Big City Dining 

Lunch still could use some work, but dinner at Proper is spectacular

Despite having its origins in Flagstaff, the new downtown Tucson restaurant Proper feels like it belongs in a bustling metropolitan West Coast city. The décor is industrial, but not cold, and the restaurant manages to have an open, airy feel while still being cozy.

The restaurateurs behind Proper are the same folks behind SLO ("Sustainable. Local. Organic.") Restaurant Concepts, which operate Brix Restaurant and Wine Bar, and Criollo Latin Kitchen in Flagstaff. All three of the restaurant concepts revolve around locally sourced, sustainable and organic ingredients, and Proper fits in well in the growing downtown Tucson restaurant scene.

However, while Proper has its aesthetics, values and concept down pat, the service and food can be a bit hit-or-miss based on when you choose to stop by.

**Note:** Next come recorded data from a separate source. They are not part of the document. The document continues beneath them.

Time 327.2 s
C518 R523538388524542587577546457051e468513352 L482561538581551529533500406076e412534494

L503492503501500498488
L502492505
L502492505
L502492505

Ted and I had two very different experiences at lunch and dinner. The dinner visit was impeccable—our server was attentive, friendly, helpful and had great suggestions. And all of the food was excellent, well executed, and delicious. Our lunch visit suffered from inattentive, slow service and the food missed the mark.

Dinner started off with a pint from Proper's superlocal, constantly rotating selection of beers on tap ($5-$6); and the dinner charcuterie plate ($15), which was absolutely fantastic. It featured rabbit terrine, duck rillettes, saucion sec sausage slices, two beautiful cheeses, house-made pickles, poached figs, whole-grain mustard and large shards of lavosh with salt, black pepper and Parmesan. The rabbit terrine and duck rillettes were particularly delicious, both expertly prepared, subtle and not gamey.

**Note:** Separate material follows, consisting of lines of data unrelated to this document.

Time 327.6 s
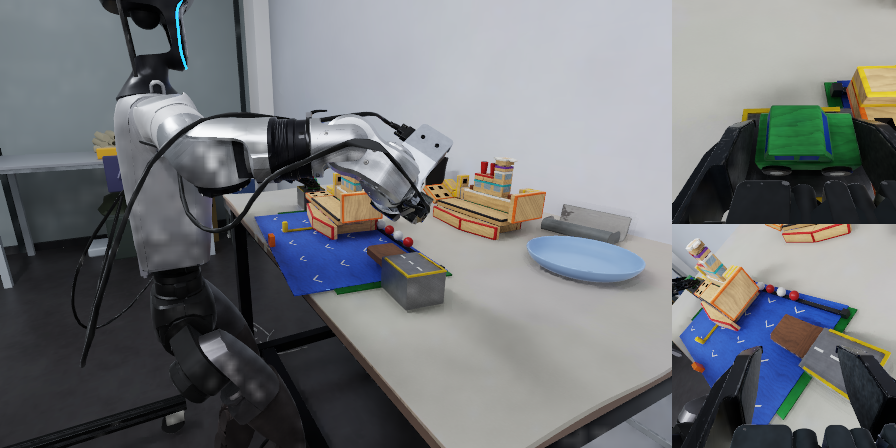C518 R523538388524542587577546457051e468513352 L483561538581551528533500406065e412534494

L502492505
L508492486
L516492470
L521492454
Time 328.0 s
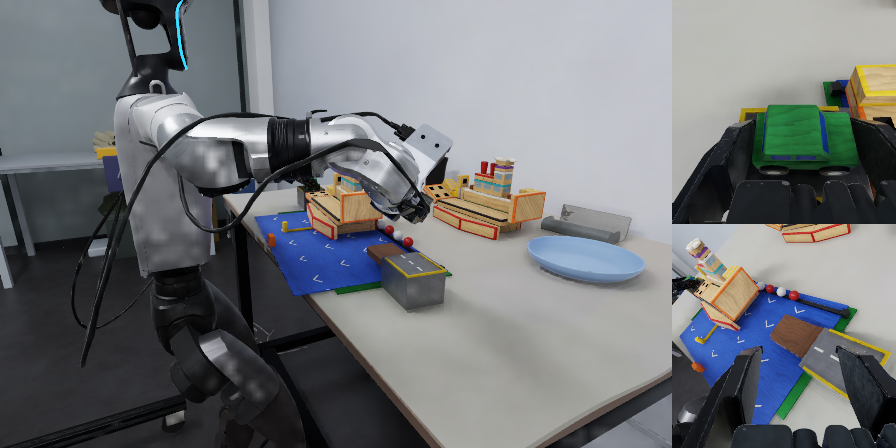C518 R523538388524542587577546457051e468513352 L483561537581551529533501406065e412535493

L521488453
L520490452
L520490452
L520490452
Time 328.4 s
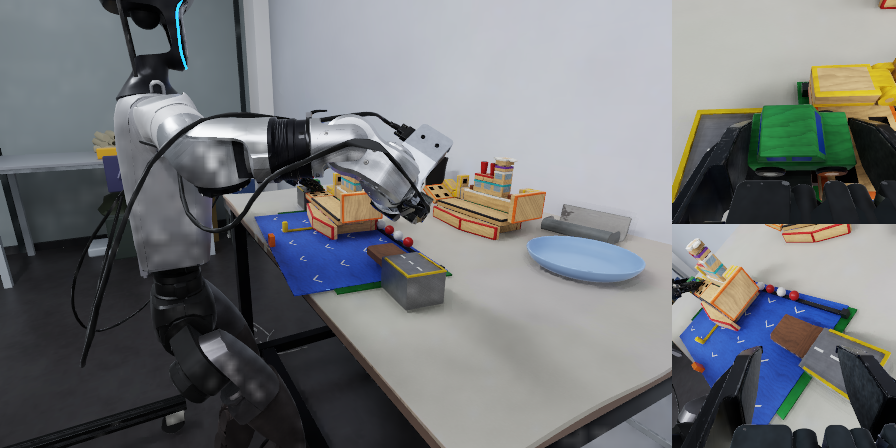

Our second course was a selection of two of Proper's "small plates"—the chilled melon and mascarpone soup with berry reduction and mint ($7); and the ricotta gnocchi with oyster mushrooms, arugula, crème fraiche and lemon oil ($10). The soup was revelatory, a perfect creamy balance of sweet and savory, with a nice texture. The mint and berry added little intense bursts of flavor without overpowering the delicacy of the melon and mascarpone. The gnocchi was equally delicious—the puffy little potato pillows were offset nicely by the meatiness of the oyster mushrooms, and the peppery arugula cut the creaminess of the crème fraiche and ricotta well.

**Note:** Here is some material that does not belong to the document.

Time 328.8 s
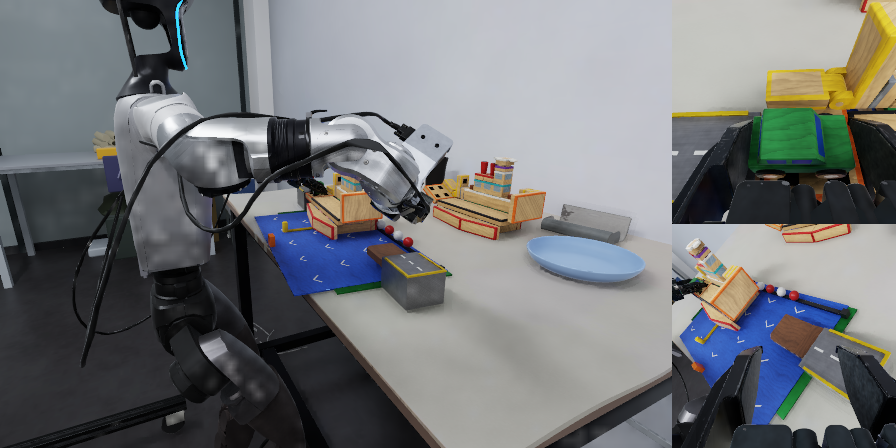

Entrees were equally impressive. I opted for the pork belly with parsley risotto and sweet cherries ($16), while Ted chose the pan-seared duck breast with faro, seasonal greens and red onion compote ($18). The flavor profile of the duck was far more complex than the pork belly, but both were excellent. The duck was a perfect medium rare, and the pork belly was tender and soft. The only thing that was lacking was the parsley risotto, which was quite boring when compared with all of the other deep, rich flavors on the table.

Dessert was also tasty—we chose the desert blossom honey panna cotta ($6), which was creamy, rich, floral and just sweet enough. It was a nice, light way to finish a satisfying meal. A word on portion sizes at Proper—the small plates are perfect for sharing, and the big plates are plenty satisfying for an entrée, but don't expect huge, overblown portions. The kitchen crew does a great job of appropriately portioning all of the dishes.

After having such a great dinner experience, Ted and I were excited about trying the breakfast/lunch menu (available until 3 p.m.), which has a few similarities to the dinner menu, but focuses more on sandwiches and salads on the lunch end of things; and has some unconventional but fun-looking breakfast/brunch items.

Ted chose the roasted pork belly bahn mi ($11) with fries (or salad for the same price) off the lunch menu, and I chose the fried chicken and eggs with greens, biscuits and gravy ($12) off the breakfast menu. The bahn mi was the better of the two dishes, but still missed the mark—traditional bahn mi should have airy, light bread with a crispy exterior, and this was served on a more traditionally "bready" American-style roll, which overpowered the delicate flavors and made it heavy. The pork belly had excellent flavor, but the rest of the sandwich lacked seasoning and the fries were just OK. My fried chicken portion was huge (one leg and one thigh), and was juicy but very, very bland and greasy. The cheddar biscuits smothered in sausage gravy were almost good, except that the nice spiciness of the gravy was almost immediately overpowered by a strange lingering sweetness on the finish. The menu lists "local greens", and since it's a fried chicken dish, I assumed they would be sautéed hearty greens, but it was served with raw greens, which were nice, but not exactly what I would be looking for at breakfast.

Proper has some real potential and an opportunity to fill that casual-yet-upscale niche in downtown Tucson's restaurant environment, but it has a few kinks to iron out in the service and food at lunch.